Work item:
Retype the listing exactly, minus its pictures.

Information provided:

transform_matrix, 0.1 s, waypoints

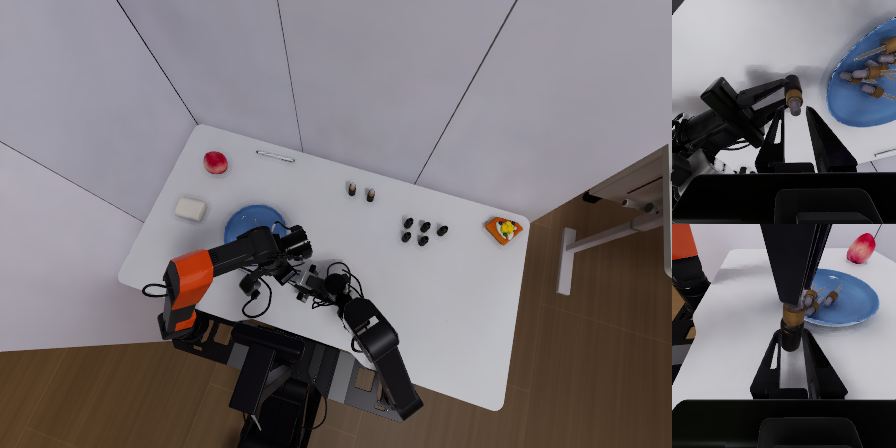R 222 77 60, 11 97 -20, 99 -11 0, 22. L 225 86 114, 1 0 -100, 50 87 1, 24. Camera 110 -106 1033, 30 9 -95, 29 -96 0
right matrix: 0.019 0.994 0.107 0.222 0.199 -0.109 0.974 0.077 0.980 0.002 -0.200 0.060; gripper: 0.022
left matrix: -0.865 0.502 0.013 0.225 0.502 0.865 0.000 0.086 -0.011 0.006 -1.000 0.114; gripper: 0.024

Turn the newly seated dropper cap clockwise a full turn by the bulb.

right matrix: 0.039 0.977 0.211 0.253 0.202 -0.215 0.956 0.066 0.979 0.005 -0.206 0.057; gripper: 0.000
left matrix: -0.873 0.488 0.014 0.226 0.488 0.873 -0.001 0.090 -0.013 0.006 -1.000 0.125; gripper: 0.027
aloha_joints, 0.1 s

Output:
transform_matrix, 0.1 s, waypoints

R 222 77 60, 11 97 -20, 99 -11 0, 22. L 225 86 114, 1 0 -100, 50 87 1, 24. Camera 110 -106 1033, 30 9 -95, 29 -96 0
right matrix: 0.019 0.994 0.107 0.222 0.199 -0.109 0.974 0.077 0.980 0.002 -0.200 0.060; gripper: 0.022
left matrix: -0.865 0.502 0.013 0.225 0.502 0.865 0.000 0.086 -0.011 0.006 -1.000 0.114; gripper: 0.024

Turn the newly seated dropper cap clockwise a full turn by the bulb.

right matrix: 0.039 0.977 0.211 0.253 0.202 -0.215 0.956 0.066 0.979 0.005 -0.206 0.057; gripper: 0.000
left matrix: -0.873 0.488 0.014 0.226 0.488 0.873 -0.001 0.090 -0.013 0.006 -1.000 0.125; gripper: 0.027
aloha_joints, 0.1 s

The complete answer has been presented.